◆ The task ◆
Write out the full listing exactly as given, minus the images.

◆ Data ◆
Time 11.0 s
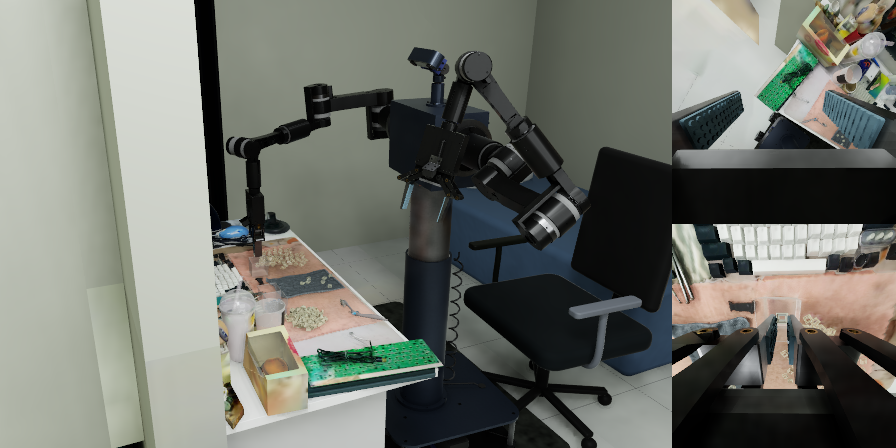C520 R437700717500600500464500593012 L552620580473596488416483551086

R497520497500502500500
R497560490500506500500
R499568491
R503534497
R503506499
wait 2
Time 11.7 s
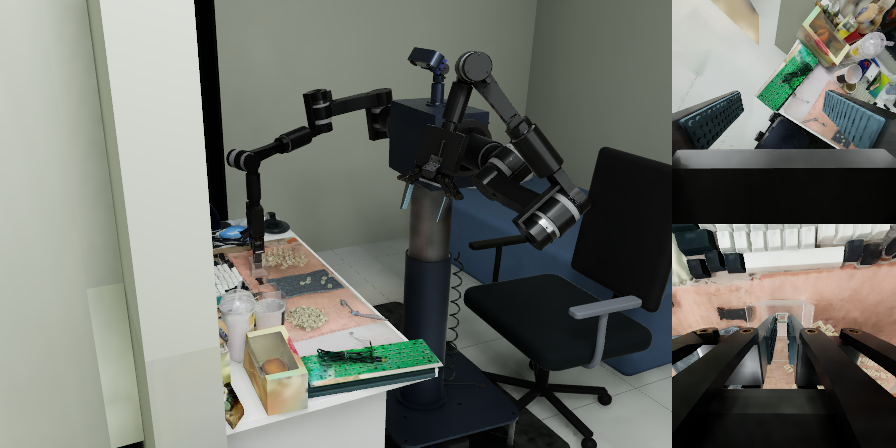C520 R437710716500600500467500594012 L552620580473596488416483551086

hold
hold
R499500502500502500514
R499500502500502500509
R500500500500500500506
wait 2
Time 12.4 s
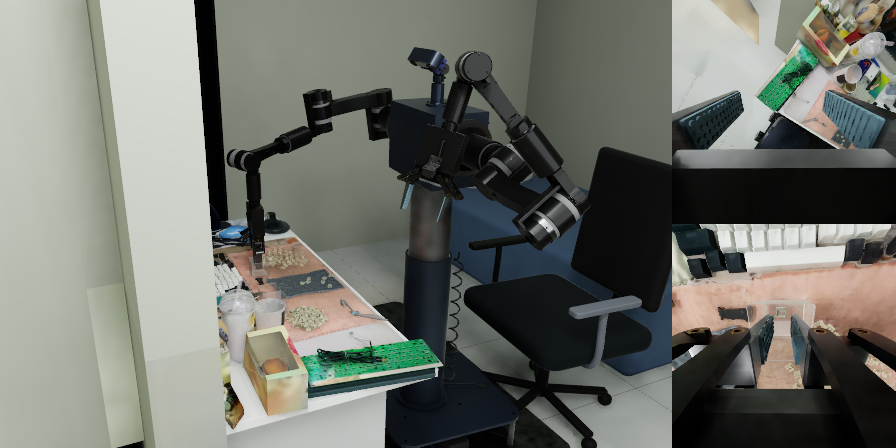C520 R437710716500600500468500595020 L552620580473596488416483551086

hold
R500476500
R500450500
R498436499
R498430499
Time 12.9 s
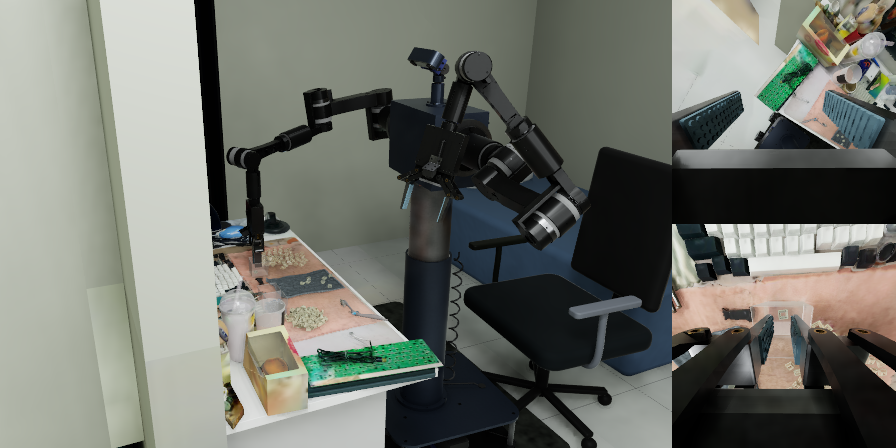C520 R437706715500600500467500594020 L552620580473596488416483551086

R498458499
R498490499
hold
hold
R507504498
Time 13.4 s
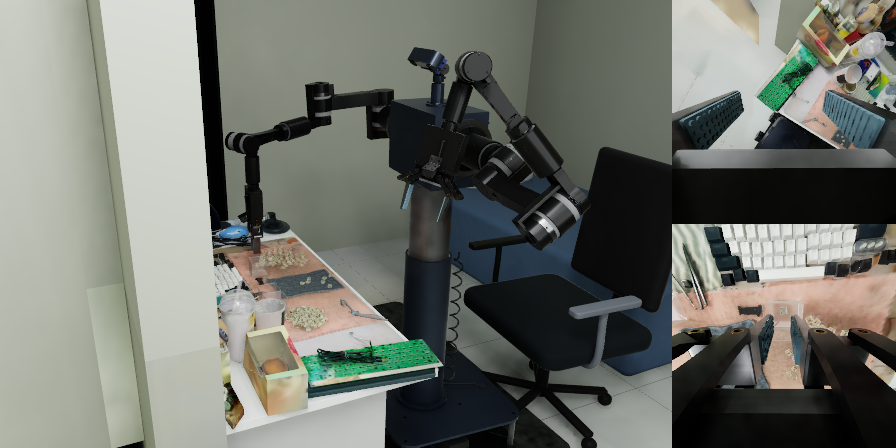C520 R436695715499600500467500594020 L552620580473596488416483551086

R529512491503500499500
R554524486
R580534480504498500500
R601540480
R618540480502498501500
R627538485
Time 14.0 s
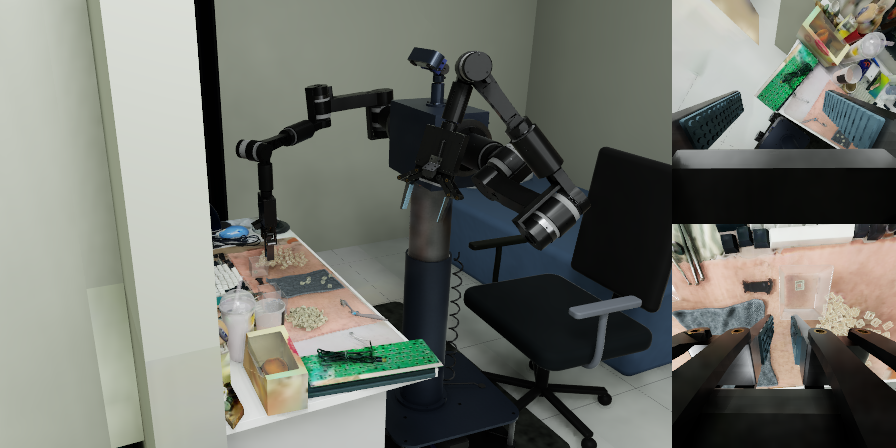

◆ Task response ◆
Time 11.0 s
C520 R437700717500600500464500593012 L552620580473596488416483551086

R497520497500502500500
R497560490500506500500
R499568491
R503534497
R503506499
wait 2
Time 11.7 s
C520 R437710716500600500467500594012 L552620580473596488416483551086

hold
hold
R499500502500502500514
R499500502500502500509
R500500500500500500506
wait 2
Time 12.4 s
C520 R437710716500600500468500595020 L552620580473596488416483551086

hold
R500476500
R500450500
R498436499
R498430499
Time 12.9 s
C520 R437706715500600500467500594020 L552620580473596488416483551086

R498458499
R498490499
hold
hold
R507504498
Time 13.4 s
C520 R436695715499600500467500594020 L552620580473596488416483551086

R529512491503500499500
R554524486
R580534480504498500500
R601540480
R618540480502498501500
R627538485
Time 14.0 s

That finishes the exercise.